Message-ID: <5hjd7s$6...@panix3.panix.com>
Xref: ix.netcom.com alt.privacy:47050 talk.politics.crypto:23513 
comp.org.eff.talk:94911 comp.org.cpsr.talk:12429 alt.wired:63562 
alt.politics.datahighway:26778 alt.privacy.clipper:7537 alt.bbs.allsysop:28246

==============================================================================
  ___  _     _____ ____ _____ _
 / _ \| |   | ____|  _ \_   _| |         THE CRYPTO BATTLE HAS BEGUN!
| |_| | |   |  _| | |_) || | | |  CLINTON ADMINISTRATION PROPOSES CONTROL OF
|  _  | |___| |___|  _ < | | |_|     ENCRYPTION FOR AMERICANS ON U.S. SOIL
|_| |_|_____|_____|_| \_\|_| (_)               March 28, 1997

                 Do not forward this alert after May 1, 1997.

                         This alert brought to you by:
                     Center for Democracy and Technology
                                  Eagle Forum
                       Electronic Frontier Foundation
                       Voters Telecommunications Watch
                                 Wired Magazine
_____________________________________________________________________________
Table of Contents
      What's Happening Right Now
      What You Can Do Now
      Background
      What's At Stake
      Supporting Organizations

_____________________________________________________________________________
WHAT'S HAPPENING RIGHT NOW

On March 26, 1997, the Clinton Administration proposed draft legislation
which would, for the first time, impose DOMESTIC RESTRICTIONS on the
ability of Americans to protect their privacy and security online.

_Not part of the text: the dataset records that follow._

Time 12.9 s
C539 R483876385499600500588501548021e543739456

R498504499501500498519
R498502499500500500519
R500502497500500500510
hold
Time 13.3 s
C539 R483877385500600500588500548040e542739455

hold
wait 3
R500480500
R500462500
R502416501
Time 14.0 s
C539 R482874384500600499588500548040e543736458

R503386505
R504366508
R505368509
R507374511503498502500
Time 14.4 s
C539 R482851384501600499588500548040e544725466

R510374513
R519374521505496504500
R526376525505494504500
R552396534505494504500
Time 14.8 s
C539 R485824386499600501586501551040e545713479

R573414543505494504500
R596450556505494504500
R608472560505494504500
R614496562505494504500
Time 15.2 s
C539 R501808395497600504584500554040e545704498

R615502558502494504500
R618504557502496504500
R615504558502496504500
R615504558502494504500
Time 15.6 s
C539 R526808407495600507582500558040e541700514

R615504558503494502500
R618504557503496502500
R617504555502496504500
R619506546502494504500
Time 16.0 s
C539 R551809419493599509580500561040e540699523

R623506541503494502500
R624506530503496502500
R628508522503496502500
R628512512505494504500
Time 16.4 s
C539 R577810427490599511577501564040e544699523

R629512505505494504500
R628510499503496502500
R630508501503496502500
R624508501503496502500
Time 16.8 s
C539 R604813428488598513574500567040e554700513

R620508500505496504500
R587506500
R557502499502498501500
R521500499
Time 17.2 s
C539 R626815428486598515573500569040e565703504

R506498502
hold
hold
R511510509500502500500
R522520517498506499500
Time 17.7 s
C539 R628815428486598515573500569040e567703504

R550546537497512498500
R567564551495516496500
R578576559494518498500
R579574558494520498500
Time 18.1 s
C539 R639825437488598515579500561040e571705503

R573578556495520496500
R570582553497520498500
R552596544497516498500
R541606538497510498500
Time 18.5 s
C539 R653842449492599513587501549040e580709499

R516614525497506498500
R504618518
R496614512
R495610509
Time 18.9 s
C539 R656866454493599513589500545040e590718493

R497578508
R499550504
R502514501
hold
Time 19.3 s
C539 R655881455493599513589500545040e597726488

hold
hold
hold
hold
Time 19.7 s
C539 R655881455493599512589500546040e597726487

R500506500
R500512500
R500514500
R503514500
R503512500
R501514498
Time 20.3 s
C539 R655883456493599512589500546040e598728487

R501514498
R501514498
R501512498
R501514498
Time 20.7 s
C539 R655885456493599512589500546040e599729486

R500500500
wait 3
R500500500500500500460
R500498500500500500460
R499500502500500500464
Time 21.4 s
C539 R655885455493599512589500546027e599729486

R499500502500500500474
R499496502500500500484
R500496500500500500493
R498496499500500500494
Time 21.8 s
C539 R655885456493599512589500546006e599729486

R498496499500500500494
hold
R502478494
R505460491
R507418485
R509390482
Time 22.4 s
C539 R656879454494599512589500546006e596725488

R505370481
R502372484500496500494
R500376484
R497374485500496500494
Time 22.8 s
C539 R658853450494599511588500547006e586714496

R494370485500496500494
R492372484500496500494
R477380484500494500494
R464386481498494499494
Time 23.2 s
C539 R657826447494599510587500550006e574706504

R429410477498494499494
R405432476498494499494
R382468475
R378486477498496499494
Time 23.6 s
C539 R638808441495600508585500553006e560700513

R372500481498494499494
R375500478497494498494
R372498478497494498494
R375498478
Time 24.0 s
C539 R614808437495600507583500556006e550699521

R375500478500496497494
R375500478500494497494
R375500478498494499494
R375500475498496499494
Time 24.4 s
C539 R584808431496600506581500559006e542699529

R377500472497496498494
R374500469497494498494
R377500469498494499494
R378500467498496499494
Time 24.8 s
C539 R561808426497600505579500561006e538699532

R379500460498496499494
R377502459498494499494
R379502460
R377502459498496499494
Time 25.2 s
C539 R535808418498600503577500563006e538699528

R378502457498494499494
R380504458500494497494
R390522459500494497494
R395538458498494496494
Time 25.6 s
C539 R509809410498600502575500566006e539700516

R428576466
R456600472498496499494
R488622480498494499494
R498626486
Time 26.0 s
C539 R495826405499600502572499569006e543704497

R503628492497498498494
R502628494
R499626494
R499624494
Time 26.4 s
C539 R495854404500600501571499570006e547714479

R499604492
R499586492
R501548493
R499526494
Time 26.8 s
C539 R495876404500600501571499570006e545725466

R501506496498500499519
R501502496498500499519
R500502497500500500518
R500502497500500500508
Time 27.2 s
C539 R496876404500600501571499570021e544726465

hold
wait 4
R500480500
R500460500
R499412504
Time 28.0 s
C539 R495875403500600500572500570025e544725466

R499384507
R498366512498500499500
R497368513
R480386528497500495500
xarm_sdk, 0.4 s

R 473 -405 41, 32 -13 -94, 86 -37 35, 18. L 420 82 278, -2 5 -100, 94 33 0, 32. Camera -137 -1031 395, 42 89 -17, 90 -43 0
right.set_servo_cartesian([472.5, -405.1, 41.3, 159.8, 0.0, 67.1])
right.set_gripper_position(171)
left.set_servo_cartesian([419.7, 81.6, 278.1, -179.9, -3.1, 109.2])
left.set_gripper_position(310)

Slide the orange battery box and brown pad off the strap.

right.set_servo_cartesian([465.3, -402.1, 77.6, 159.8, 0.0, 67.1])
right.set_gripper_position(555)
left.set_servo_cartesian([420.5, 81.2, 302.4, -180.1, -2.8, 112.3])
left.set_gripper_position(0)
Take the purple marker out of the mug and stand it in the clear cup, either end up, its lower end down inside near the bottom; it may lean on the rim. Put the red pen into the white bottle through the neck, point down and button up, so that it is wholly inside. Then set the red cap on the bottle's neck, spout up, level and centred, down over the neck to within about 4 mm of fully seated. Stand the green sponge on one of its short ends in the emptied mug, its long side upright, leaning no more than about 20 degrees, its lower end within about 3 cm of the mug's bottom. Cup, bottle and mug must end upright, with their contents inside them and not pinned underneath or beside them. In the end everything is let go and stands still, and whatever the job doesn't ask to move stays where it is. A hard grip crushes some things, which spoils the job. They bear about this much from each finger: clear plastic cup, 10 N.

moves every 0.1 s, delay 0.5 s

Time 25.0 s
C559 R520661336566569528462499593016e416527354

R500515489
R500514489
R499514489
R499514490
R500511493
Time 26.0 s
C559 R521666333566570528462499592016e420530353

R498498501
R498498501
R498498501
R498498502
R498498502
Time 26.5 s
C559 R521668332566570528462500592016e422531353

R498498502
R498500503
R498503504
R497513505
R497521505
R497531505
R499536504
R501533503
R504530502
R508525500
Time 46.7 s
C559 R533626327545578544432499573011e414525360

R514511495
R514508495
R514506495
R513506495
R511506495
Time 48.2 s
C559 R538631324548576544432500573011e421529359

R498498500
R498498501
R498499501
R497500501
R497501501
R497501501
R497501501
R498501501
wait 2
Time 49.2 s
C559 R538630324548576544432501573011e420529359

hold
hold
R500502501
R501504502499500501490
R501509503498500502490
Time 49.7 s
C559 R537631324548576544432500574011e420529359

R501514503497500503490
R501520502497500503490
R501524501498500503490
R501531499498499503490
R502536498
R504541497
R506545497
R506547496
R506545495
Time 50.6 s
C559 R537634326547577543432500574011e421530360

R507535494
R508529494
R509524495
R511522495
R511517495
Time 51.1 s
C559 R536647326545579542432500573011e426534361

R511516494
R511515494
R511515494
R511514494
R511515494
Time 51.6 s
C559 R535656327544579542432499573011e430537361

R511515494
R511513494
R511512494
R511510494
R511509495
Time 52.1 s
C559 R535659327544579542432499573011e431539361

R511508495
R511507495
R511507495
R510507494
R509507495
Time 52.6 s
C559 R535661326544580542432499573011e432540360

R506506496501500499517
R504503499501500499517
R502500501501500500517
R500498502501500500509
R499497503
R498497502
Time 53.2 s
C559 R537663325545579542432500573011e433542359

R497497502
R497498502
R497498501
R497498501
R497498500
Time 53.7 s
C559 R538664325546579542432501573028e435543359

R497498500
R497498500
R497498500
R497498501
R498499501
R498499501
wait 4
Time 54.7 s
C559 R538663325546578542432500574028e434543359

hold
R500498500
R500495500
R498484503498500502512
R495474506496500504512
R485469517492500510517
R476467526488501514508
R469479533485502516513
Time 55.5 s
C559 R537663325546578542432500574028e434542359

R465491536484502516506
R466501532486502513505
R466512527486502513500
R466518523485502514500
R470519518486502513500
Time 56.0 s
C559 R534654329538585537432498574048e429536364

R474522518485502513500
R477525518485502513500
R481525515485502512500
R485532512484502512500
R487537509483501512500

In its current form, the draft bill seeks to impose a risky
"key-recovery" regime which would compel American citizens to ensure
government access to their private communications. Law enforcement and
national security agents would not even need a court order to access
private decryption keys.

Congress is currently considering three separate bills which would
prohibit the government from imposing "key-recovery" domestically, and
encourage the development of easy-to-use, privacy and security tools
for the Net.

As more and more Americans come online, the Administration's plan is a
giant step backwards and would open a huge window of vulnerability to
the private communications of Internet users.  Americans expect more
when conducting private conversations with their doctors, families,
business partners, or lawyers.

Please read the Alert below to find out what you can do to protect your
privacy online.

________________________________________________________________________________
WHAT YOU CAN DO

1. Adopt Your Legislator

   Now is the time to increase our ranks and prepare for the fight that lies
   a head of us in Congress.  The time to blast Congress or the White House
   with phone calls and emails will come, but now is not the appropriate
   moment.

   Instead, please take a few minutes to learn more about this important
   issue, and join the Adopt Your Legislator Campaign at
   http://www.crypto.com/adopt/

   This will produce a customized page, just for you with your own
   legislator's telephone number and address.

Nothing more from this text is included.